Da sie draufgängerisch und wagemutig handelte, erklärte Mama immer wieder jedem, mit dem sie über Dora redete:

„Sie ist ein verpatzter Bub.“

In ihrer Stimme war so etwas wie leiser Stolz zu hören.

Ein Mädchen war also ein verpatzter Bub. Dora dachte nach.

‚Wieso ist nicht ein Bub ein verpatztes Mädchen?‘

Sie wusste es nicht und streunte weiter mit ihren Freundinnen durch den dicht bewaldeten Stadtrand. Natürlich waren ihre Streifzüge örtlich begrenzt, sie waren ja erst acht, aber ein Ausflug zur versteckten Wiese – so nannten sie den großen Grasflecken oberhalb des kleinen Berges in Omas riesigem Garten – kam ihr und ihren Freundinnen vor wie eine weite, gefährliche Reise.

Wenn die Mädchen zu weit hinauf in den Wald gegangen waren und Mutter das erfuhr, sagte sie streng:

„Wenn ihr so weiter macht, wird euch einmal der schwarze Mann holen.“

‚Schwarzer Mann? Rauchfangkehrer? Neger? Dora wusste es nicht und durchstreifte weiter Wiesen und Wälder.

Um ihrem Ruf als Bub, ob verpatzt oder nicht, gerecht zu werden, kletterte sie auf jeden halbwegs mit Ästen bestückten Baum und rannte mit den Buben um die Wette. Dass sie dabei einmal stürzte und sich ihre Knie zerschürfte, störte sie nicht.

Als sie schon in die dritte Klasse, die 3b, ging, rutschte sie im Winter auf ihrer ledernen Schultasche einen steilen, vom Eis glatten Hang hinunter. Auf diese Weise zeigte sie den mitrutschenden Buben etliche Male, dass sie zu ihnen gehörte. Ein wahrer Bub unter verpatzten Mädchen, das war sie.

Peter, ein Bub aus ihrer Klasse, wartete jeden Morgen bei der Kreuzung auf Dora.

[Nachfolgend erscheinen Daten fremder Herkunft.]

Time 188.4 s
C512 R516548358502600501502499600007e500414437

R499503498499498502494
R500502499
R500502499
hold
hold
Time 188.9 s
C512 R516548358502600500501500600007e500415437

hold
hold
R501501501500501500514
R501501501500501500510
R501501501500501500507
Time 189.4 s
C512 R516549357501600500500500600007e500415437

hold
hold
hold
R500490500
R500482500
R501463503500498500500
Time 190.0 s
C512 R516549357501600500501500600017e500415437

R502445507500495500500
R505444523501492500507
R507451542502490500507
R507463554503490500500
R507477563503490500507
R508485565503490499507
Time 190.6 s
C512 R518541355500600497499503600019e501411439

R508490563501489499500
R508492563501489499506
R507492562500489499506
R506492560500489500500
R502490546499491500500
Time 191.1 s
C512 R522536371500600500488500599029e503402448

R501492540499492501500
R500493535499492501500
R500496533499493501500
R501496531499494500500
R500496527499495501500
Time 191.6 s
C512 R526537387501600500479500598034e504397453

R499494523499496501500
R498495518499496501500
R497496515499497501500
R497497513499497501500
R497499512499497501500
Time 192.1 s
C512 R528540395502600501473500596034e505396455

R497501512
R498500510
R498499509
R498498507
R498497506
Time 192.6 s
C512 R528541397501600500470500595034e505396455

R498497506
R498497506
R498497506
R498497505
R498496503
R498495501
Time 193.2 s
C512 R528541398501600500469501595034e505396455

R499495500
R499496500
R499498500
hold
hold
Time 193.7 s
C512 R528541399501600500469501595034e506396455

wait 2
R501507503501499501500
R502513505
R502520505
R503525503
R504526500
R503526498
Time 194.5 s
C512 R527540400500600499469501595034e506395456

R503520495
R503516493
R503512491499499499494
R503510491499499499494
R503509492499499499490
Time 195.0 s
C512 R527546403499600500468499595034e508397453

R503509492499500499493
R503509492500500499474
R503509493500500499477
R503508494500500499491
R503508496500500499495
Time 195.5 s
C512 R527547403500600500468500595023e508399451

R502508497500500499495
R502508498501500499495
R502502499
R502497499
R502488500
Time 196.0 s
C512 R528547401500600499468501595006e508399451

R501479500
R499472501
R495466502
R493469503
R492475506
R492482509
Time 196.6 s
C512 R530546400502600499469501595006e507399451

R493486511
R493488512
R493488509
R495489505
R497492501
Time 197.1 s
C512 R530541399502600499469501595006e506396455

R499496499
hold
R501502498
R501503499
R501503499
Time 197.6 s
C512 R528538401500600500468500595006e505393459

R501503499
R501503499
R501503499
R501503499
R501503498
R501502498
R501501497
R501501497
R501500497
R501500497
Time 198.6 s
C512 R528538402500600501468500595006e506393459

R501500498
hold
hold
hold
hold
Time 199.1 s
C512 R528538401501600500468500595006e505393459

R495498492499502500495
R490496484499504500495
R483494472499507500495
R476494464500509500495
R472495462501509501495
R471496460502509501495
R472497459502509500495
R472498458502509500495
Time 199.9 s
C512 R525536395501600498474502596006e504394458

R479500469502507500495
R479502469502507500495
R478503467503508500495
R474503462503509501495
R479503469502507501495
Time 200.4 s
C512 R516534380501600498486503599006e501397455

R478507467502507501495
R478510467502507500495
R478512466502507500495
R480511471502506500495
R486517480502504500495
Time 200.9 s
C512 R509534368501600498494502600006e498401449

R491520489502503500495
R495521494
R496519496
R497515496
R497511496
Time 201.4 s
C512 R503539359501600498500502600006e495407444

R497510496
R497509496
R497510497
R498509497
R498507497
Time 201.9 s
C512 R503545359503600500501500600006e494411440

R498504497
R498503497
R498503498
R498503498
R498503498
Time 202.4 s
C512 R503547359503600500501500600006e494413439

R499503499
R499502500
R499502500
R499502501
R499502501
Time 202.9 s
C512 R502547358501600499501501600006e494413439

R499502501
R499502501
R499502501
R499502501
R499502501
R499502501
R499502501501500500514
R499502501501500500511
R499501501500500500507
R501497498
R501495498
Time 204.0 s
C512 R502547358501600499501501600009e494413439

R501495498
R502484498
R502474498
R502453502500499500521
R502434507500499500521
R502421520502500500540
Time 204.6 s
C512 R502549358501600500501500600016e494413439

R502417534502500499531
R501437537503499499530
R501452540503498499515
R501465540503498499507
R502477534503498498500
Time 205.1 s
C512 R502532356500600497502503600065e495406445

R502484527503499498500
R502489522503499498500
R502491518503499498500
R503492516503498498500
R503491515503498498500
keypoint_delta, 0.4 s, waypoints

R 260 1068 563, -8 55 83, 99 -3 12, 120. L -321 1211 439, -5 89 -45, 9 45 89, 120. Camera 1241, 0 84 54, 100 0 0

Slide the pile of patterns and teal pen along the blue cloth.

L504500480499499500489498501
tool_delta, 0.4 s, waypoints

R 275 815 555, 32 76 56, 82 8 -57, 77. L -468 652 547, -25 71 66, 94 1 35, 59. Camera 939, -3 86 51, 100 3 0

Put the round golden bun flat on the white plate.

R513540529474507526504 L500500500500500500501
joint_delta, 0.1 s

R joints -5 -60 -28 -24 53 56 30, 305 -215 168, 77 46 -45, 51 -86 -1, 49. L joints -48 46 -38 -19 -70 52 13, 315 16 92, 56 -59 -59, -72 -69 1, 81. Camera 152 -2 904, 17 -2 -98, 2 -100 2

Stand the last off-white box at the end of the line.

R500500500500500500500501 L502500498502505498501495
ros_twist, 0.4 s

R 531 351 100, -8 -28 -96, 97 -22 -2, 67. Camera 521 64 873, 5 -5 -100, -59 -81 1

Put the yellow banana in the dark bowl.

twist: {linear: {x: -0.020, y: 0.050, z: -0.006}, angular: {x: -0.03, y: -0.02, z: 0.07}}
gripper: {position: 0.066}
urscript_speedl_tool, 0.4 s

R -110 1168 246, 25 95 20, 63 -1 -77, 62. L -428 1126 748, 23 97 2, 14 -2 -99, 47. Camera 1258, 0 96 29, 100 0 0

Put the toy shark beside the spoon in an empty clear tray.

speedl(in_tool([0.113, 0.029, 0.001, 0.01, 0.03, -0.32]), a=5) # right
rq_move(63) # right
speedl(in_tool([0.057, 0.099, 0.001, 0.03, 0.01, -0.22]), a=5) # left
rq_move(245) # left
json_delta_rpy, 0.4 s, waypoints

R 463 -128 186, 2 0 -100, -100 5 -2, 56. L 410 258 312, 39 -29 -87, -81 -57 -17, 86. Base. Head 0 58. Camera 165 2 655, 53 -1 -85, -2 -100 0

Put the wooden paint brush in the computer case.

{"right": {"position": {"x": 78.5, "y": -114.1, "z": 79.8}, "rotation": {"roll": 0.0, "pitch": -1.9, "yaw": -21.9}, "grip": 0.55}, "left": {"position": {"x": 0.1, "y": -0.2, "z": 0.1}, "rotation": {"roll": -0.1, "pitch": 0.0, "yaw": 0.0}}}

Sie gingen dann gemeinsam zur Schule. Peter wurde von seinen Schulkollegen gehänselt, weil er mit einem Mädchen ging.

„Du mit einem Mädel! Waschlappen!“, riefen sie.

Dora merkte, dass es besser war, ein Bub zu sein. Und es war wohl auch besser, später ein Mann zu werden statt ein Fräulein.

Auch einen Unfall mit ihrem Rad nahm Dora tapfer in Kauf. Sie wurde anerkannt von den etwas fremden Wesen, die noch Kinder waren, aber einmal Männer werden sollten.

Alles hatte seine Richtigkeit, nur ihre Mutter sah dem Treiben besorgt zu. Ihr wäre lieber gewesen, Dora hätte sich mit einem hübschen Kleidchen ins Kinderzimmer begeben und hätte dort mit Puppen gespielt.

Dass ihre Tochter ‚auf Bub komm raus‘ am liebsten abgewetzte Hosen trug und sich beim Friseur die Haare kurz schneiden ließ, irritierte sie, aber sie ließ sich nichts anmerken.

‚Es wird vorüber gehen‘, tröstete sie sich selbst.

Und irgendwie war da auch Stolz dabei.